My heart ached for the knowing

the second the linen touched my cold clammy shaking body the uncurling of my fetal body the warmth spread like a soft burning fire throughout my whole body and from the top of my head your hand called come alive...come alive... Come

And my heart cried abba! Papa

It's you

::::

I turned my face to yours as you kissed me and breathed your breath into mine

Your love washed me + wrapped me 

the oil of your kiss turning the stone to flesh

Your strong arms swept away the fear as your smile spoke softly saying come child...

He walked ..

He carried me for what seemed like hours but were years

He + i wrestling with wounds that he would put his finger on and pour oil in and bandage 

healing deep pieces and places

i thought there was no way to fall deeper but i did

::::

through these times i knew i wasn't completely alone

i clung to the edge of his love 

begging, fearing abandonment

don't let me go

the squeezing came..the pain inside was unbearable..inconsolable

until i caught a glimpse of light

it came + went for days 

the gentle pressure moving me along

all went dark as i gave in, letting it carry me

rustling of what seemed like velvet robes were moving around me and the smell like christmas 

morning in my bestest wildest dreams 

i had a twirly dress on..sitting cross legged on a bed so big

::::

not knowing where I was

how i was going to get down

i tried taking it all in..the beauty!
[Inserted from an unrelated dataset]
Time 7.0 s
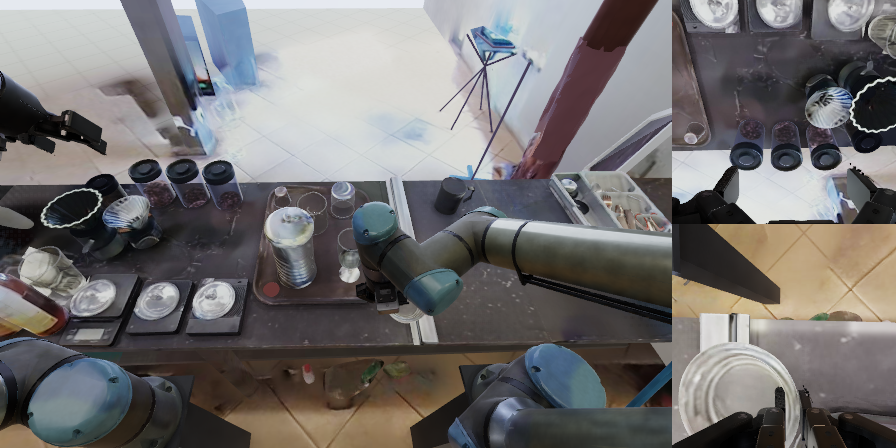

As far as I could see

in every direction

it fell..startling me

my hand reached up catching it

pulling it down cradling it in my hands as if I found the most prized possession in all of the history of history

i was surprised!

it was mine! I was FOUND

i was HIS 

it was to big that day but I didn't care

i wore the lopsided crown like it was a 10 carat diamond

::::

i knew I was loved

i fell in a love so deep that day

i am a daughter 

i am a bride

i am exploring every inch of this new land that i woke up into...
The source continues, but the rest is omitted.